Royal Troon isn’t the only high-profile institution in golf that needs to fix its woman problem. The World Golf Foundation, our industry’s most powerful policy-making force, has taken to promoting the game to females through a new website, GolfForHer.com. In a press release, the WGF’s CEO called the website “an innovative and appealing content aggregator” that will attract women and girls by showcasing “the fun, networking, and lifestyle aspects of the game.” By happy coincidence, the website is supported by all but one of the U.S. groups represented on the WGF’s board, namely the PGA of America, the PGA Tour, the LPGA, and the United States Golf Association. (Yes, it’s fair to wonder why Augusta National Golf Club, another member of the WGF’s board, isn’t a sponsor.) It would be premature to predict the outcome of this sales effort, but it’s worth noting that several of the aforementioned groups have created and spent who knows how many millions of dollars on various grow-the-game initiatives without much in the way of results.
A world-famous architect and a slew of awards haven’t made the city of Laredo, Texas’ municipal golf course a money-maker. Golf Digest named Max Mandel Golf Course as one of the best to open in 2013, and Golf ranks it among the nation’s top 100 municipal tracks. But the course, which was supposed to have rung up 22,000 rounds “in the last year,” according to KGNS-TV, rang up only 19,000, and now the city has to cough up more than $300,000 to cover operating losses. The Max’s $9 million price tag is unquestionably a tough nut for the city to crack, but the course’s location, 10 miles outside the city center, isn’t doing it any favors. Foresight Golf has been managing the Max since it opened, but the city appears to be ready to seek for a replacement.
The Nicklaus empire’s seventh golf course in South Africa is the centerpiece of a “visionary lifestyle estate” whose residents have the means to “escape the chaotic lifestyle that can be associated with living in the city.” Those are two of the phrases that have been used to describe Steyn City, a luxurious community that’s taking shape on 2,300 acres north of Johannesburg.
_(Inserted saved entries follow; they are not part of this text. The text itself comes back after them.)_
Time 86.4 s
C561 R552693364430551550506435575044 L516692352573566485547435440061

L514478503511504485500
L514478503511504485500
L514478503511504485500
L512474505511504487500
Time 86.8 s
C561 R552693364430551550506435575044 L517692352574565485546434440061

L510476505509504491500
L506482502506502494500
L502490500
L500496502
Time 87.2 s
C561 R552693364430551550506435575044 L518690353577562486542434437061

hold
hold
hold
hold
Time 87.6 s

At build-out, the master-planned spread, surrounded by a 10-foot electrified fence, is expected to feature 11,000 houses and apartments, office space, a hospital, four schools, a shopping area, and a variety of recreational amenities, including Steyn City Golf Club, which opened late last year. Douw Steyn, the wealthy insurance-industry mogul who’s developing Steyn City, will live in the community’s showpiece property, a 33,300-square-foot mansion that’s believed to be the nation’s largest residence. He hopes that the city’s 18-hole course, a Nicklaus Design track that’s been tailored for recreational golfers, will eventually receive a top-10 national ranking.
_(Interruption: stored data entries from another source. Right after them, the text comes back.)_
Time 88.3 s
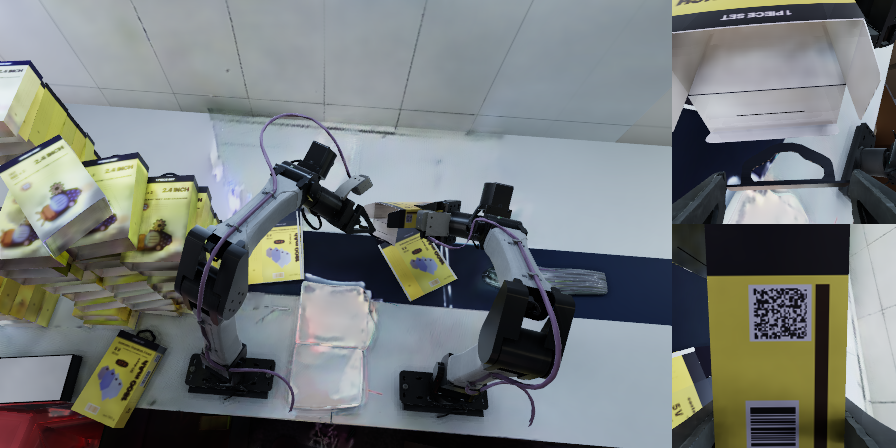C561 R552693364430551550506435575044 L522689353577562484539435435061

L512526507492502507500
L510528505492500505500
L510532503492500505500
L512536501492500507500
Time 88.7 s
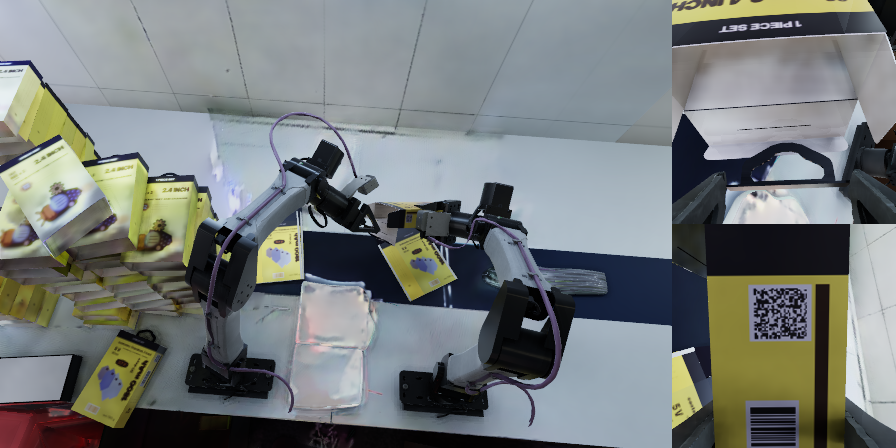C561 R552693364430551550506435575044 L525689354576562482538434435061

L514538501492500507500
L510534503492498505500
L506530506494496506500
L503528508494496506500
Speaking of Nicklaus Design, the “signature” course that the company created on Hawaii’s Kauai Island has a new owner. On the last day of 2014, Marriott Vacations Worldwide sold Kauai Lagoons Golf Club other properties to Tower Development, Inc., a company led by Ed Bushor, reportedly for $60 million. “The economy is back, and Hawaii is firing on all cylinders,” Bushor told Pacific Business News. “It’s really an exciting time for Hawaii.” The golf club is part of a 601-acre community that was conceived by the late Chris Hemmeter and opened in the mid 1980s. Only 18 of its 27 holes are currently open, but Bushor intends to revive the third nine soon, perhaps by the end of the year.